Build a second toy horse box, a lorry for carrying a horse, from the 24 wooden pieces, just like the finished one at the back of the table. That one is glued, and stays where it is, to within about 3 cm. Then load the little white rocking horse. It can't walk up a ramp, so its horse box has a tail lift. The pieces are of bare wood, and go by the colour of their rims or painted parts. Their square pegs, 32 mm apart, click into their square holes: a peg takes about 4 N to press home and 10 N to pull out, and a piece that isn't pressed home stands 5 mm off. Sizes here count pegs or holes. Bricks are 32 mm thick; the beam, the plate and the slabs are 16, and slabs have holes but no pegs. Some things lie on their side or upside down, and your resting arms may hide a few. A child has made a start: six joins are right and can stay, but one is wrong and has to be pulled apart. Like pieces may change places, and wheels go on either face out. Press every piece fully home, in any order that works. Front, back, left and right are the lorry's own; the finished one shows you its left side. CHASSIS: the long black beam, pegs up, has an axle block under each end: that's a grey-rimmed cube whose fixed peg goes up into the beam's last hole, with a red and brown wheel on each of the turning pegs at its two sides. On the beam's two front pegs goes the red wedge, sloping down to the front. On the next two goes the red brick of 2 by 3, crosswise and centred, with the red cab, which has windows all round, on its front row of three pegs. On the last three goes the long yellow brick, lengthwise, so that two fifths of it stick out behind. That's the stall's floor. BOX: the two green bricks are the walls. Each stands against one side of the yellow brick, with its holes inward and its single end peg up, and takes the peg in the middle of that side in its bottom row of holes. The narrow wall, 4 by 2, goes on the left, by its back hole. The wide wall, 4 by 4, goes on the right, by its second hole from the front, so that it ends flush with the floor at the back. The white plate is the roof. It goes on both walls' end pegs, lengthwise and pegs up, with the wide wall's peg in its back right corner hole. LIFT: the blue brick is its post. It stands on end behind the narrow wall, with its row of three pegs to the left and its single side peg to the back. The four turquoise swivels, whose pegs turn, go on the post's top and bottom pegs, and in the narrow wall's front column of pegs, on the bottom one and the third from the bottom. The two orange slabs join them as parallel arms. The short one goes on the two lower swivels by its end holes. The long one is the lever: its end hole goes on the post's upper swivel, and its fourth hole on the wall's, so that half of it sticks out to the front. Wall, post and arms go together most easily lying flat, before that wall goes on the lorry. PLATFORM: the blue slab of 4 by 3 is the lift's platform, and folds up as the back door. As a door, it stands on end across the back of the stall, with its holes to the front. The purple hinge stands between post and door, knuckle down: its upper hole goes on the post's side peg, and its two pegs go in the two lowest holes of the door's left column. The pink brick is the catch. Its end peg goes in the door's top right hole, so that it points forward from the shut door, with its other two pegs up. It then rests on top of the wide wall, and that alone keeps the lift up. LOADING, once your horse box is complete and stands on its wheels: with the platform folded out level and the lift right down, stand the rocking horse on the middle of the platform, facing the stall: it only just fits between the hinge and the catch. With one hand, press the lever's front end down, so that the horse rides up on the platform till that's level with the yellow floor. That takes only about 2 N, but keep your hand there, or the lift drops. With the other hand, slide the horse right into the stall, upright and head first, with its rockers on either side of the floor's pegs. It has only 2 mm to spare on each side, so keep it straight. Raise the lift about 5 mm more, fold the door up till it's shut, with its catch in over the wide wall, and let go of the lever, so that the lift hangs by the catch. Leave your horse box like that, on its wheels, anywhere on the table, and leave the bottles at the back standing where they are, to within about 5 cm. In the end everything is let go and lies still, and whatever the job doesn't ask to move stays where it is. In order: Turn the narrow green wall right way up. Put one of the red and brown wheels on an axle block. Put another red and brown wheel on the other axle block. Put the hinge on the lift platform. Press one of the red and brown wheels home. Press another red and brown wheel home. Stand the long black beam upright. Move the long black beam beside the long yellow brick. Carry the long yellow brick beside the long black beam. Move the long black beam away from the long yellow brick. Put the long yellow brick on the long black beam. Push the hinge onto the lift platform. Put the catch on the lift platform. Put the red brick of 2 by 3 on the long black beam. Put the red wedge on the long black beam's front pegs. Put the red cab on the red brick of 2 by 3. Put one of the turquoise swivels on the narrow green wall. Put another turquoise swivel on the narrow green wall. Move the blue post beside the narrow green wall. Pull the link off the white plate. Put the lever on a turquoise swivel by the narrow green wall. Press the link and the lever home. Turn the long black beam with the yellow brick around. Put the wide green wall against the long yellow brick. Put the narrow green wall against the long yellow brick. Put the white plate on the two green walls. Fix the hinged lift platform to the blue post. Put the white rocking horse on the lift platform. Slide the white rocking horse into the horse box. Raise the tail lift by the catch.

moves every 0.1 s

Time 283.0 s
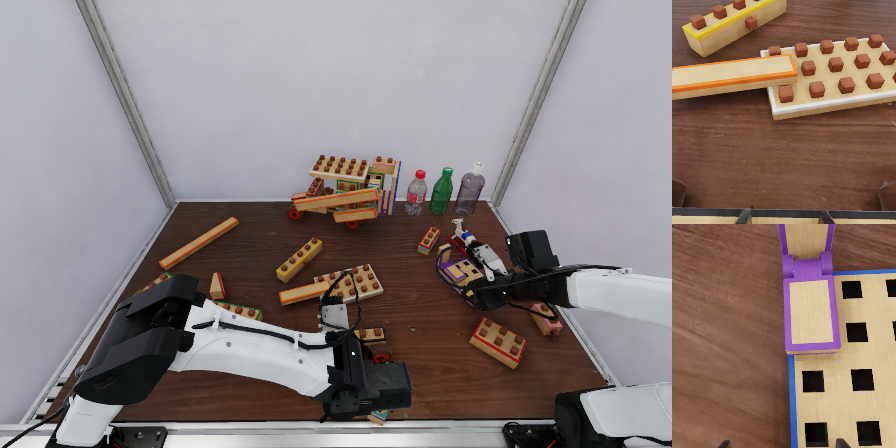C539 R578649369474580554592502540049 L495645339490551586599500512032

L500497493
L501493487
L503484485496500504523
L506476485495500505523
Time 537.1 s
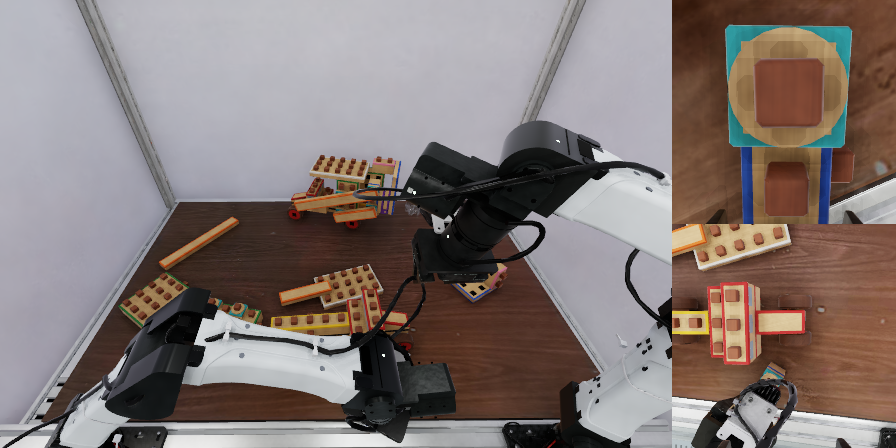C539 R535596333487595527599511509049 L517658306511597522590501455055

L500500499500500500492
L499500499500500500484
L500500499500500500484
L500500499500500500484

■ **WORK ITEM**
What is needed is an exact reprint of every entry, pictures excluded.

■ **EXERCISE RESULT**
Build a second toy horse box, a lorry for carrying a horse, from the 24 wooden pieces, just like the finished one at the back of the table. That one is glued, and stays where it is, to within about 3 cm. Then load the little white rocking horse. It can't walk up a ramp, so its horse box has a tail lift. The pieces are of bare wood, and go by the colour of their rims or painted parts. Their square pegs, 32 mm apart, click into their square holes: a peg takes about 4 N to press home and 10 N to pull out, and a piece that isn't pressed home stands 5 mm off. Sizes here count pegs or holes. Bricks are 32 mm thick; the beam, the plate and the slabs are 16, and slabs have holes but no pegs. Some things lie on their side or upside down, and your resting arms may hide a few. A child has made a start: six joins are right and can stay, but one is wrong and has to be pulled apart. Like pieces may change places, and wheels go on either face out. Press every piece fully home, in any order that works. Front, back, left and right are the lorry's own; the finished one shows you its left side. CHASSIS: the long black beam, pegs up, has an axle block under each end: that's a grey-rimmed cube whose fixed peg goes up into the beam's last hole, with a red and brown wheel on each of the turning pegs at its two sides. On the beam's two front pegs goes the red wedge, sloping down to the front. On the next two goes the red brick of 2 by 3, crosswise and centred, with the red cab, which has windows all round, on its front row of three pegs. On the last three goes the long yellow brick, lengthwise, so that two fifths of it stick out behind. That's the stall's floor. BOX: the two green bricks are the walls. Each stands against one side of the yellow brick, with its holes inward and its single end peg up, and takes the peg in the middle of that side in its bottom row of holes. The narrow wall, 4 by 2, goes on the left, by its back hole. The wide wall, 4 by 4, goes on the right, by its second hole from the front, so that it ends flush with the floor at the back. The white plate is the roof. It goes on both walls' end pegs, lengthwise and pegs up, with the wide wall's peg in its back right corner hole. LIFT: the blue brick is its post. It stands on end behind the narrow wall, with its row of three pegs to the left and its single side peg to the back. The four turquoise swivels, whose pegs turn, go on the post's top and bottom pegs, and in the narrow wall's front column of pegs, on the bottom one and the third from the bottom. The two orange slabs join them as parallel arms. The short one goes on the two lower swivels by its end holes. The long one is the lever: its end hole goes on the post's upper swivel, and its fourth hole on the wall's, so that half of it sticks out to the front. Wall, post and arms go together most easily lying flat, before that wall goes on the lorry. PLATFORM: the blue slab of 4 by 3 is the lift's platform, and folds up as the back door. As a door, it stands on end across the back of the stall, with its holes to the front. The purple hinge stands between post and door, knuckle down: its upper hole goes on the post's side peg, and its two pegs go in the two lowest holes of the door's left column. The pink brick is the catch. Its end peg goes in the door's top right hole, so that it points forward from the shut door, with its other two pegs up. It then rests on top of the wide wall, and that alone keeps the lift up. LOADING, once your horse box is complete and stands on its wheels: with the platform folded out level and the lift right down, stand the rocking horse on the middle of the platform, facing the stall: it only just fits between the hinge and the catch. With one hand, press the lever's front end down, so that the horse rides up on the platform till that's level with the yellow floor. That takes only about 2 N, but keep your hand there, or the lift drops. With the other hand, slide the horse right into the stall, upright and head first, with its rockers on either side of the floor's pegs. It has only 2 mm to spare on each side, so keep it straight. Raise the lift about 5 mm more, fold the door up till it's shut, with its catch in over the wide wall, and let go of the lever, so that the lift hangs by the catch. Leave your horse box like that, on its wheels, anywhere on the table, and leave the bottles at the back standing where they are, to within about 5 cm. In the end everything is let go and lies still, and whatever the job doesn't ask to move stays where it is. In order: Turn the narrow green wall right way up. Put one of the red and brown wheels on an axle block. Put another red and brown wheel on the other axle block. Put the hinge on the lift platform. Press one of the red and brown wheels home. Press another red and brown wheel home. Stand the long black beam upright. Move the long black beam beside the long yellow brick. Carry the long yellow brick beside the long black beam. Move the long black beam away from the long yellow brick. Put the long yellow brick on the long black beam. Push the hinge onto the lift platform. Put the catch on the lift platform. Put the red brick of 2 by 3 on the long black beam. Put the red wedge on the long black beam's front pegs. Put the red cab on the red brick of 2 by 3. Put one of the turquoise swivels on the narrow green wall. Put another turquoise swivel on the narrow green wall. Move the blue post beside the narrow green wall. Pull the link off the white plate. Put the lever on a turquoise swivel by the narrow green wall. Press the link and the lever home. Turn the long black beam with the yellow brick around. Put the wide green wall against the long yellow brick. Put the narrow green wall against the long yellow brick. Put the white plate on the two green walls. Fix the hinged lift platform to the blue post. Put the white rocking horse on the lift platform. Slide the white rocking horse into the horse box. Raise the tail lift by the catch.

moves every 0.1 s

Time 283.0 s
C539 R578649369474580554592502540049 L495645339490551586599500512032

L500497493
L501493487
L503484485496500504523
L506476485495500505523
Time 537.1 s
C539 R535596333487595527599511509049 L517658306511597522590501455055

L500500499500500500492
L499500499500500500484
L500500499500500500484
L500500499500500500484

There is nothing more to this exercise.